D’entrée de jeu, on est fixé : l’ambiance est morbide, la distorsion est pourrie jusqu'à la moelle, les voix sont envoutantes et terrifiantes, la basse est monolithique.
Ecouter Monotheist par bribes relèverait de la stupidité. Monotheist tout entier est une ode à la nuit, aux puissances des ténèbres et à l’anti divinité. De Progeny au titre final du triptyque Winter, tout est placé sous le signe des ténèbres. Que dire de cette progression dans l’indicible ? La folie augmente progressivement jusqu’à A dying God Coming Into Human Flesh, titre schizophrène du plus pur effet. Puis, passant par divers états de la dépression mentale (Drown with Ashes et ses voix féminines mélancoliques) et de la noirceur absolue, avec un point culminant pour Ain Elohim, nous arrivons au triptyque final qu’est l’association de Totengott, Synagoga Satanae et Winter. Ces 3 titres sont indissociables, les écouter seuls un à un relèverait du parjure, car ce triptyque est une véritable ode au culte infernal. Totengott, ou seul Martin Eric Ain chante, ou psalmodie une incantation sinistre dans une ambiance morbide, Synagoga Satanae, titre de 14 minutes qui monte crescendo dans l’horreur et Winter, suite du Requiem entamé il y a plus de 10 ans, sorte de respiration légère dans cette atmosphère goudronnée.
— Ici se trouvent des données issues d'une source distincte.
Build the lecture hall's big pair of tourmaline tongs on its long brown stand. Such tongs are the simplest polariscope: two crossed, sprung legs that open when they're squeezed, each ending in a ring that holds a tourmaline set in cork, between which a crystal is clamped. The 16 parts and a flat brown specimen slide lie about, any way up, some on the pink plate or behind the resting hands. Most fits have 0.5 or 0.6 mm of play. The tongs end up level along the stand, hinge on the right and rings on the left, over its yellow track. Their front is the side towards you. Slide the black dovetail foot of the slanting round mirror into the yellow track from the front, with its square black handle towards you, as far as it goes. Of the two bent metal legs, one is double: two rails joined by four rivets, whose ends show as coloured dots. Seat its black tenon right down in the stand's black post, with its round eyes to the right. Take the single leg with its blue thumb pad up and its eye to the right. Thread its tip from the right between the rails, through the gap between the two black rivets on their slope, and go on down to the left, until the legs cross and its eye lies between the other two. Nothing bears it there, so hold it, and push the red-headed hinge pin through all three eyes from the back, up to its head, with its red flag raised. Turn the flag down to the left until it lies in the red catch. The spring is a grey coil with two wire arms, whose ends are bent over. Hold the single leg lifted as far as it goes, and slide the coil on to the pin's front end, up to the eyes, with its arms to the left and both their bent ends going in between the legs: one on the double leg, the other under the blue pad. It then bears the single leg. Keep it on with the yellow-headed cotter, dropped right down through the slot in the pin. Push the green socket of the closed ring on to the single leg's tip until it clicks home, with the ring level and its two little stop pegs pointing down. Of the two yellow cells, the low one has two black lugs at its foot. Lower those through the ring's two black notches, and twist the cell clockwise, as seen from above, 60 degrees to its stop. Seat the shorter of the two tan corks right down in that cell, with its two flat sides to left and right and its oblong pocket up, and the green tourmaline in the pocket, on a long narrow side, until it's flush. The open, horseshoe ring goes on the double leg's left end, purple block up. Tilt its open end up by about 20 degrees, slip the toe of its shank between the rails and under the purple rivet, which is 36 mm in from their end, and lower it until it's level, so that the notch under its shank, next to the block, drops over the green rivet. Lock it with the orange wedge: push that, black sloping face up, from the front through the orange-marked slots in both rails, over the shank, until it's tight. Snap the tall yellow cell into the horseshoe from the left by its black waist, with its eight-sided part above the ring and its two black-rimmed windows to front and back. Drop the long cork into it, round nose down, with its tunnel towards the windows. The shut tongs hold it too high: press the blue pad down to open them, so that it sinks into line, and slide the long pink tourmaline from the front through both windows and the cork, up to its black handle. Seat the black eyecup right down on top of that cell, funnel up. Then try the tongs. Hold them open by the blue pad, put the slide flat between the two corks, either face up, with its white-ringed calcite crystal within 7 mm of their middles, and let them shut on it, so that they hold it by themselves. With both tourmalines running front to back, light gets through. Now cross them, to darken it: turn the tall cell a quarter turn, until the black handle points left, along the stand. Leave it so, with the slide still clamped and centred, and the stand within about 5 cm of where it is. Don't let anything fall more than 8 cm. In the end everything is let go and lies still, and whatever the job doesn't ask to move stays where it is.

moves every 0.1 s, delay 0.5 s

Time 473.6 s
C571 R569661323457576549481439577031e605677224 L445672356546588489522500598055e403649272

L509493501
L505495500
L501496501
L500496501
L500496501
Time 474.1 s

Verdict ? Monotheist est sublime de noirceur. Pour ma part, il s’agit incontestablement d’un chef d’œuvre absolu, le meilleur album qui retourne les tripes depuis des lustres.Monotheist me procure toujours ce frisson long de 74 minutes. Si vous cherchez une bande son pour vos soirées Lovecraft, la voici toute désignée. Celtic Frost envoie paitre la plupart des groupes de black métal au discours vide de sens. Celtic Frost a encore innové : il a mélangé avec perfection les ambiances doomesques avec un discours résolumment anti-divinité du black métal primitif.
Si vous avez raté Celtic Frost en concert, sachez que ce concert fut le prolongement évident de Monotheist. Un concert noir et oppressant qui ne fut qu’une longue messe noire au final. Martin Eric Ain se transformant en prêtre possédé (« Do you respect your dead ? » « When was the last time you go to the Church ? »), Gabriel Fischer, donnant une dimension nouvelle aux anciens titres et Franco Sesa, possédé de bout en bout. Synagoga Satanae fut LE moment du concert, l’ambiance sur le disque étant multipliée par 10, les émotions tout autant.
Celtic Frost est grand.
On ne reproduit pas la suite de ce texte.